His Roswell, N.M., theory is that aliens were checking out the Earth’s atomic potential. “Three bombs had recently been tested nearby, one just 70 miles away. If there was intelligent life watching, that blast could have been seen from Mars.”

Speculation, though, is far from MacLachlan’s mind. “The answer doesn’t matter to me. I’m interested in this character, who makes an effort to rediscover something he had denied and lost. When he was told to forget about it, he did, and he didn’t wake up for 30 years. Then he discovered that the government wasn’t the benevolent institution he thought it was.”

It’s easy to make the parallel between MacLachlan’s character in “Roswell” and his Agent Cooper character in the cult series “Twin Peaks.” Agent Cooper investigated strange goings-on in the Northern woods, and this character investigates strange things in the Western desert.

“I do tend to play characters who go through experiences that cause them to have a transformation,” he agrees.

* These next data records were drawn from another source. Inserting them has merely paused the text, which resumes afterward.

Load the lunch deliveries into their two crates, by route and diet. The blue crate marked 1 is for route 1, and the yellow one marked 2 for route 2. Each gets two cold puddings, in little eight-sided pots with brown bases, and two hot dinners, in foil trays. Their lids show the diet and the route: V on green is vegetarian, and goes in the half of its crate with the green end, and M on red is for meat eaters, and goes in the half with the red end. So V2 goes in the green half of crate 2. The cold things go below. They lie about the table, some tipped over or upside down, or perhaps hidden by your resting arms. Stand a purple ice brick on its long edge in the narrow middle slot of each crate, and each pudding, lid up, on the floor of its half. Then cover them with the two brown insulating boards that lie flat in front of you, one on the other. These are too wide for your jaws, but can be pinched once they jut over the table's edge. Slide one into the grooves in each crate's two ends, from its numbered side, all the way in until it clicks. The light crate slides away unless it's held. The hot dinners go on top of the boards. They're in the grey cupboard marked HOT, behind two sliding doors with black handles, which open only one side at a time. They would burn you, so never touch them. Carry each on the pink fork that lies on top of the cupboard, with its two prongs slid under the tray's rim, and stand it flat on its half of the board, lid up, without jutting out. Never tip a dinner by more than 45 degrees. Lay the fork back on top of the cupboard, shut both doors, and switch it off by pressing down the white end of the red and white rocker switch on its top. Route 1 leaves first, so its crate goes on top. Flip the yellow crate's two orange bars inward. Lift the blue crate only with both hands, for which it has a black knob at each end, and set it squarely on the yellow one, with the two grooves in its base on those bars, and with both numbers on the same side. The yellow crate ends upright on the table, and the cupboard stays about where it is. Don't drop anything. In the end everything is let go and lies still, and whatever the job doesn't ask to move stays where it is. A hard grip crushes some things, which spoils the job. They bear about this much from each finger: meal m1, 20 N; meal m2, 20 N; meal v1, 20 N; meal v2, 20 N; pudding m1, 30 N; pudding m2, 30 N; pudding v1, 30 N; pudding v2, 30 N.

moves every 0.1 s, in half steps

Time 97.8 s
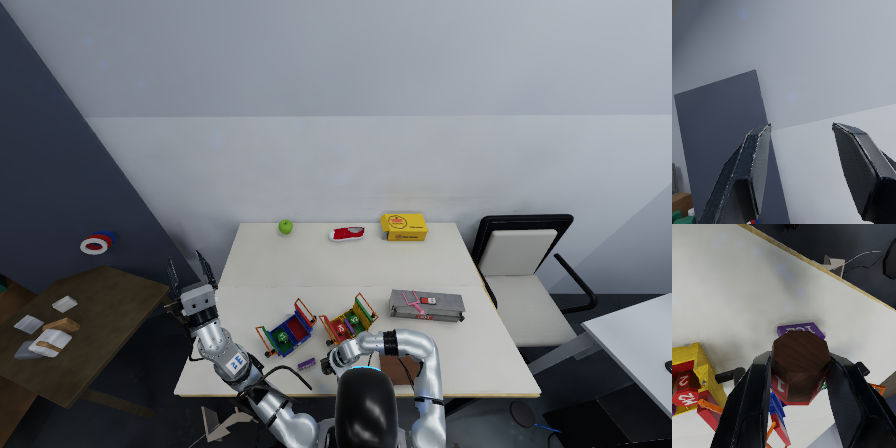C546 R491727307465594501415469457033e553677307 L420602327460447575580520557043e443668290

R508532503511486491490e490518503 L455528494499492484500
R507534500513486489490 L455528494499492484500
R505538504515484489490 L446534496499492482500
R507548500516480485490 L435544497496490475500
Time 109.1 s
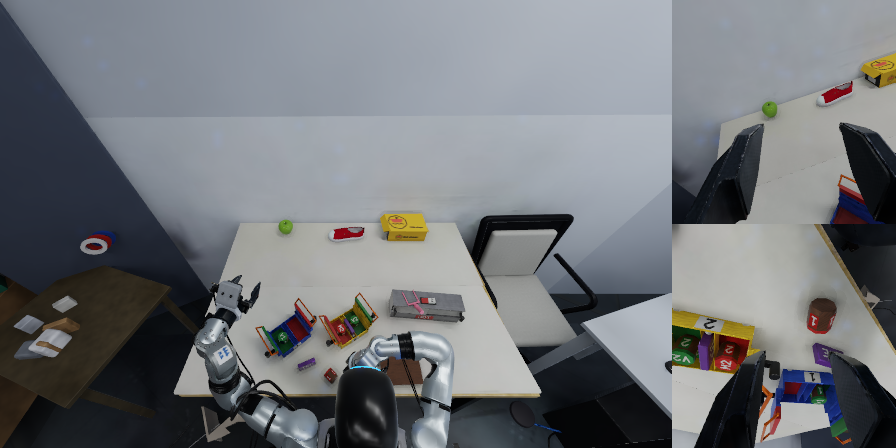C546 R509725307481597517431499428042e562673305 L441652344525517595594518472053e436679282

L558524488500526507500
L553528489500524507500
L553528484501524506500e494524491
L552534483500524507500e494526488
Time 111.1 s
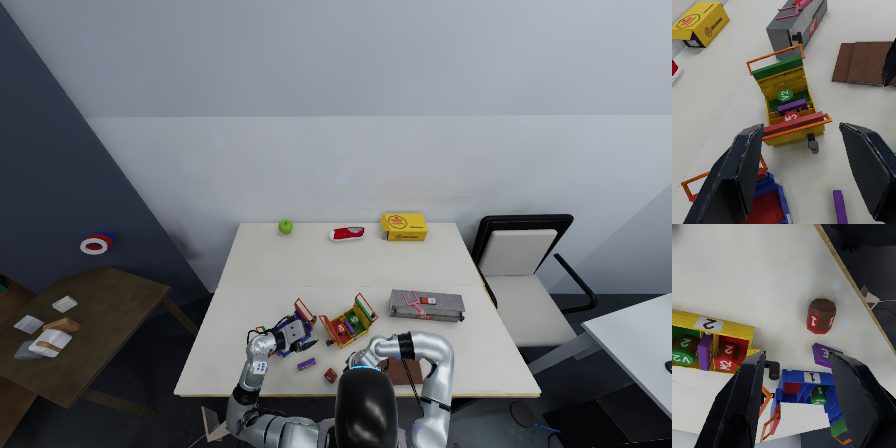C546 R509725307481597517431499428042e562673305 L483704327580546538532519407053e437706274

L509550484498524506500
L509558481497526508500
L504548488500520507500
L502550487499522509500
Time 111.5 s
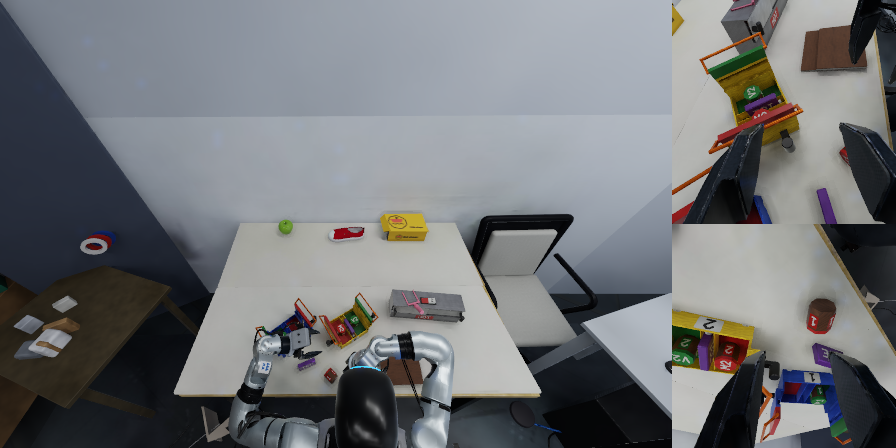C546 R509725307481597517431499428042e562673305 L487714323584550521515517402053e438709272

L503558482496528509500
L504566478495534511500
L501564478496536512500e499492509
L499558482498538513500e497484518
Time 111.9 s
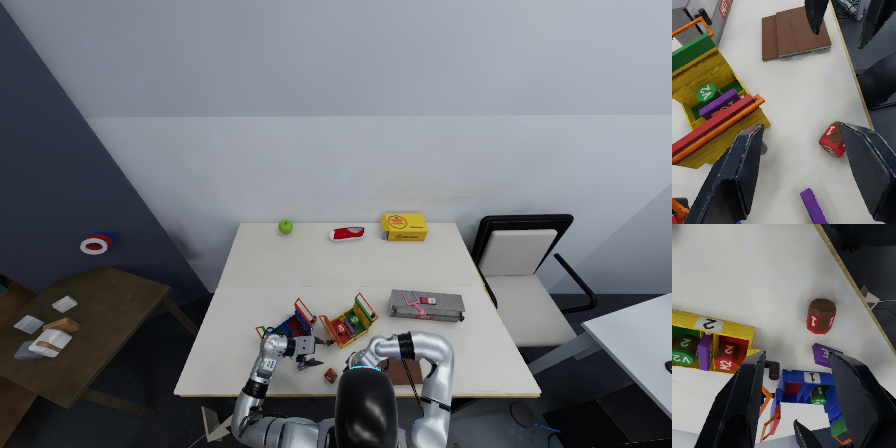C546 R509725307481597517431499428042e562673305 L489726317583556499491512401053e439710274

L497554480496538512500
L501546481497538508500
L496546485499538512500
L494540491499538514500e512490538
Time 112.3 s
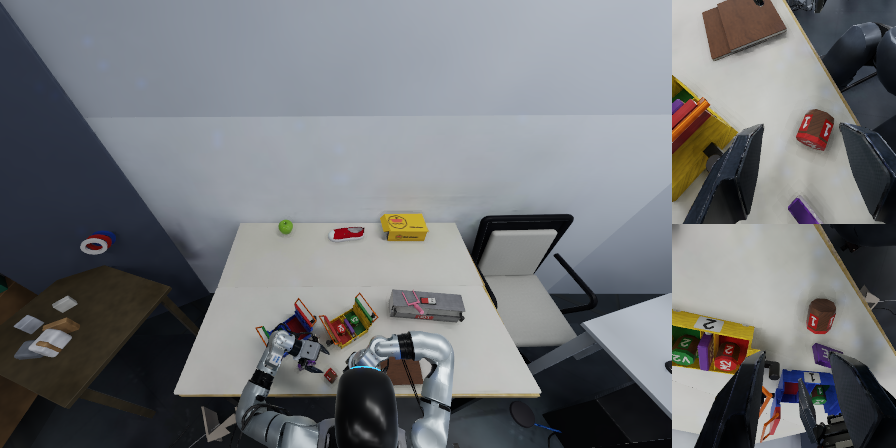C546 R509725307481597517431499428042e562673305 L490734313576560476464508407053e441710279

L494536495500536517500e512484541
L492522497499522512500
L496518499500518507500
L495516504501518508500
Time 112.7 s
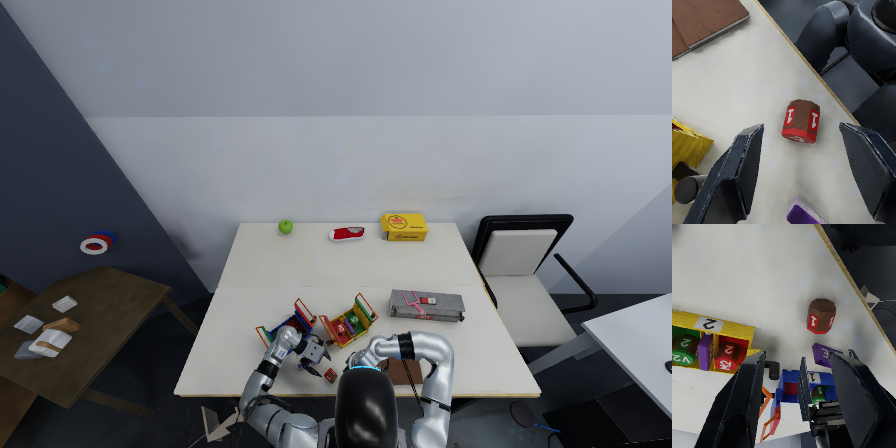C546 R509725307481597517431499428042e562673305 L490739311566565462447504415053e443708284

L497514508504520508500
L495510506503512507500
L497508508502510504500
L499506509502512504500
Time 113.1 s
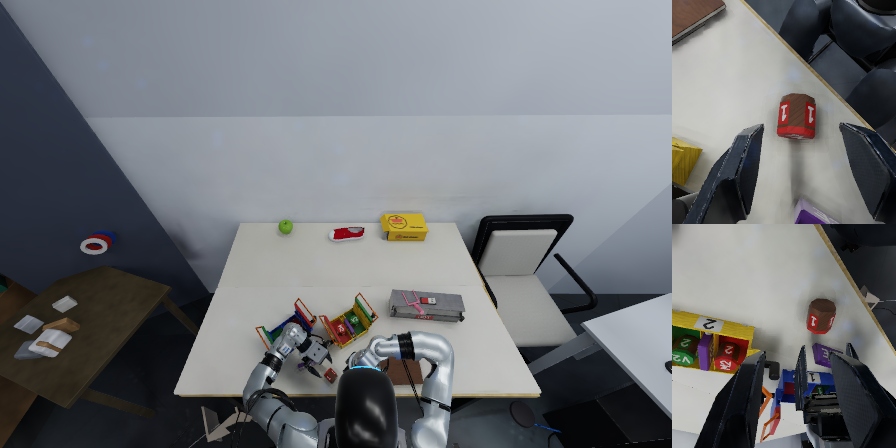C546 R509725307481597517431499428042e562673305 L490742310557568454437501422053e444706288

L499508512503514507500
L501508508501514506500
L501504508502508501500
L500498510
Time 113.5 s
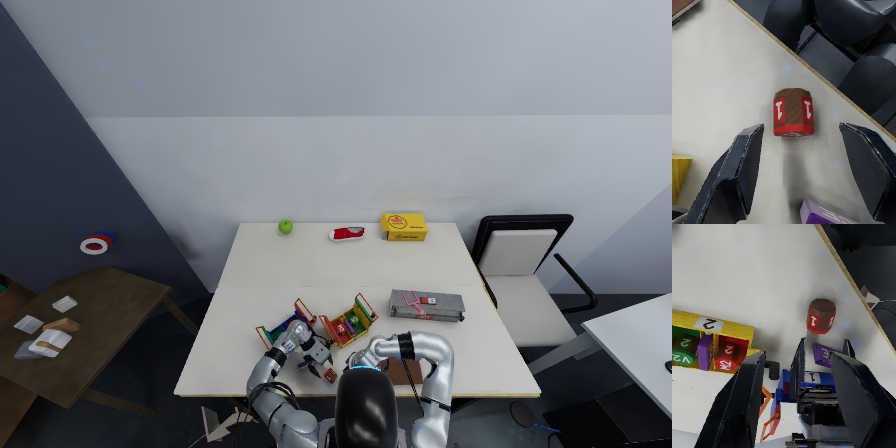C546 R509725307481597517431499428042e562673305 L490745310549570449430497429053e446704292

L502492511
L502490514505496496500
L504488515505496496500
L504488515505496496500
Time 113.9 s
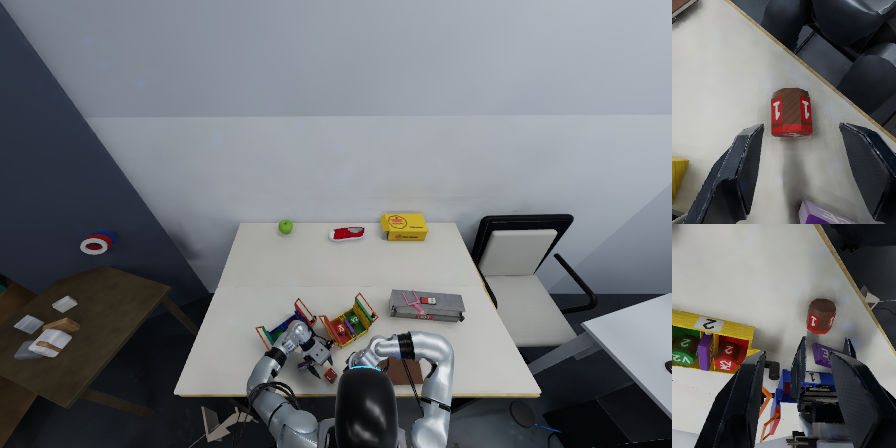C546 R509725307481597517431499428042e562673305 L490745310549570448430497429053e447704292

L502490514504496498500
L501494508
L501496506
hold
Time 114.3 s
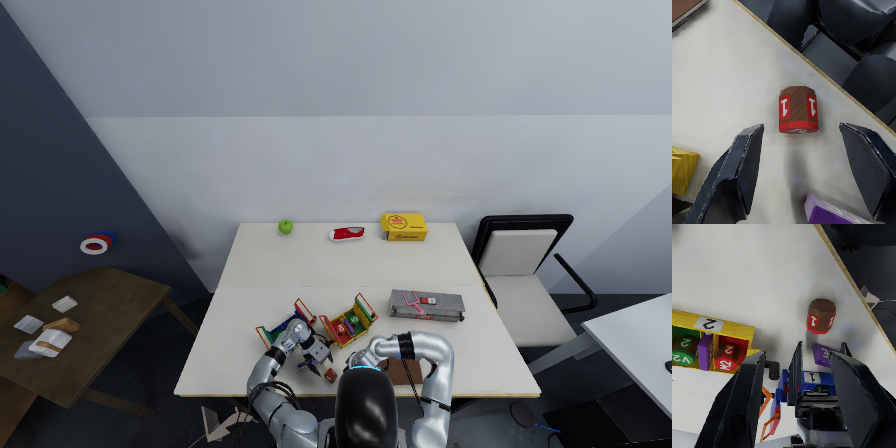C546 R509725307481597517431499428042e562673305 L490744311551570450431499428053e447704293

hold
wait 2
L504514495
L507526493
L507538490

Why? “Because I’m available,” he jokes. When he embarked on “Roswell,” he had just returned from Prague, where he played Franz Kafka’s Joseph K. in “The Trial,” another story of a man seeking to penetrate a cosmic mystery.

“I said when I finished ‘The Trial’ that I’ve had it. ... Yet here I am. It’s like Al Pacino, always being pulled back to play gangsters. If you do something well and the audience likes you doing it, when you want to move on, they don’t allow you to.”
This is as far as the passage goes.